Note: File three copies of this Form, one of which must be manually signed. If space is insufficient, see Instruction 6 for procedure.
Persons who respond to the collection of information contained in this form are not required to respond unless the form displays a currently valid OMB Number.
* Form 4: SEC 1474 (03-26)

FAQ

What insider transaction did Figma (FIG) report for Shaunt Voskanian?

Shaunt Voskanian reported a tax-withholding disposition of Figma shares. On May 1, 2026, 12,007 shares of Figma Class A Common Stock were withheld by the company to satisfy tax liabilities from vested restricted stock units, rather than sold in the open market.

How many Figma (FIG) shares were withheld and at what price?

Figma withheld 12,007 Class A Common shares at $17.70 each.
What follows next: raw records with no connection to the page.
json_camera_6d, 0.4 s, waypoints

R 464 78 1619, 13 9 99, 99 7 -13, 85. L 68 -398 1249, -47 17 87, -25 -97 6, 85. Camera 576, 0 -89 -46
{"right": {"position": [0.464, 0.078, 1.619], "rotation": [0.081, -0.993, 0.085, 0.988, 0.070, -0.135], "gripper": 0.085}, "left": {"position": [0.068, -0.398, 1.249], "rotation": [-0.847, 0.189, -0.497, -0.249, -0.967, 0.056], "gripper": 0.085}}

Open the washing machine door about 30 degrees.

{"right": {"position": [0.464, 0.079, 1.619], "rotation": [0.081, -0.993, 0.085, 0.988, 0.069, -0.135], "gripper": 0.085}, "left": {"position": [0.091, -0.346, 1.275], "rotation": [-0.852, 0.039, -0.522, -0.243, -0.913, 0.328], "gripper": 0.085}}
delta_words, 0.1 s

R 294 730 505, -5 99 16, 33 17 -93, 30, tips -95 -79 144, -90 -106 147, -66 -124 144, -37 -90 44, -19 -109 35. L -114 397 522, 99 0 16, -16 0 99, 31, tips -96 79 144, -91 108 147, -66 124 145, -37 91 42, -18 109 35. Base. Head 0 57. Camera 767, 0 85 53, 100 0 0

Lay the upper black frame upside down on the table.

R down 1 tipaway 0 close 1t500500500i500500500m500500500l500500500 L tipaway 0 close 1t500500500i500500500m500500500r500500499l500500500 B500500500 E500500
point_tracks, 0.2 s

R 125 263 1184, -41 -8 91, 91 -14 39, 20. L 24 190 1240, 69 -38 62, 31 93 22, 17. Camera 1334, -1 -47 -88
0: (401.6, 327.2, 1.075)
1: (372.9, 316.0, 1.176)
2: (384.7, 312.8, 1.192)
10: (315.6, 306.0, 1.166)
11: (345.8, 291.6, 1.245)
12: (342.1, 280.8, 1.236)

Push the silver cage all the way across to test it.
These shares were used to cover Shaunt Voskanian’s tax obligations from restricted stock unit settlement, a standard administrative step that does not represent a discretionary market sale by the executive.

How many Figma (FIG) shares does Shaunt Voskanian hold after this Form 4?

After the transaction, Voskanian directly holds 1,876,971 Figma shares. The 12,007 shares withheld for taxes reduced his position slightly while leaving a large remaining direct ownership stake in Figma Class A Common Stock, as disclosed in the Form 4 filing.

Was the Figma (FIG) insider transaction an open-market sale?

No, the transaction was not an open-market sale. The Form 4 describes a tax-withholding disposition, where the issuer retained 12,007 shares to cover tax liabilities from restricted stock units, a routine administrative mechanism rather than a voluntary share sale by the executive.

What does the Form 4 tax-withholding code F mean for Figma (FIG)?

Code F indicates shares were used to pay taxes, not sold. In this Figma Form 4, 12,007 shares were withheld by the company to satisfy Shaunt Voskanian’s tax obligations on RSU vesting, reflecting compensation-related administration rather than a traditional buy or sell decision.